Jilbey Gold Exploration (JLB-V) has begun drilling at its Taranga gold permit in Burkina Faso.

The property, which covers 240 sq. km of the Bouroum-Yalogo greenstone belt, was acquired earlier this year from High River Gold Mines (HRG-T) to cover anomalous soils extending from that company’s adjoining Taparko permit. In exchange, High River acquired a 9.95% equity interest in Jilbey and the right to re-purchase half-stakes in Taranga and the related Nongo Fayere permits for 1.5 times Jilbey’s expenditures.

The drilling will entail 12,000 metres using a rotary air-blast rig. Most of the holes will be collared over the Monlouri shear zone, where trenching returned up to 104.9 grams per tonne over 0.7 metre; soil sampling, up to 5.9 grams; and grab sampling, up to 92.55 grams.

Meanwhile, High River and Axmin (AXM-V), which is earning a majority interest in the Bouroum permit, are putting the finishing touches on a feasibility study. Several near-surface zones on each property would be mined, though processing would occur at Taparko only.

At last report, the properties held a combined, in-pit diluted resource of 4.45 million tonnes averaging 3.3 grams.

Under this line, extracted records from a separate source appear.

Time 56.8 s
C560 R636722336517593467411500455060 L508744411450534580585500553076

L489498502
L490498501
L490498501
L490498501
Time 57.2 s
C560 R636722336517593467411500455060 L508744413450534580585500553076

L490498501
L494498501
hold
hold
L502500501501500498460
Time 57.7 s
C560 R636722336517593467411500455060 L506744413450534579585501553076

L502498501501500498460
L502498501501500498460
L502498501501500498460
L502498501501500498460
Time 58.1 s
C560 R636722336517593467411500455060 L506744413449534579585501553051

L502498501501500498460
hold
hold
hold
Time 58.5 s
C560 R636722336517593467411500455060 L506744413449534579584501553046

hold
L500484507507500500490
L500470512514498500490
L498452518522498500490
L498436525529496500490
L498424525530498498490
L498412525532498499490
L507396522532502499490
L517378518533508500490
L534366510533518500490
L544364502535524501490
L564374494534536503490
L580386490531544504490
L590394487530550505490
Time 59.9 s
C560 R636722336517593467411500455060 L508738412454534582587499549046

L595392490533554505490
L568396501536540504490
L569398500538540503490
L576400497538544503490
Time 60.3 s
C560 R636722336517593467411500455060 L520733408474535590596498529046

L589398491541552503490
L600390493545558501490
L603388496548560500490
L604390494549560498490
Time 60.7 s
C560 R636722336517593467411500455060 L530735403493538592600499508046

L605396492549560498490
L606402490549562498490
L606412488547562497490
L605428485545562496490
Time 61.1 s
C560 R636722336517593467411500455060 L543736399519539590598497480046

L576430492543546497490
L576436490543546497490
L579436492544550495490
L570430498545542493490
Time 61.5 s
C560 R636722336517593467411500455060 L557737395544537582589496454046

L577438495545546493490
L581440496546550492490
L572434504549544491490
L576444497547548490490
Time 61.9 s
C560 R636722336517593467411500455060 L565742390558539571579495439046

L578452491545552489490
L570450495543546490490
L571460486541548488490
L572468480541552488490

The estimate is based on a gold price of US$350 per oz.

Capital costs for the envisioned gravity and carbon-in-leach operation are estimated at US$30 million.

High River holds an 80% stake in Taparko, with the government owning the remainder.

Axmin can earn a 65% interest in Bouroum by delivering a bankable feasibility study to Channel Resources (CHU-T). Channel has agreed to sell its future minority stake at US$10-15 per oz. of reserves; however, the government retains a back-in right for 10% if commercial production is achieved.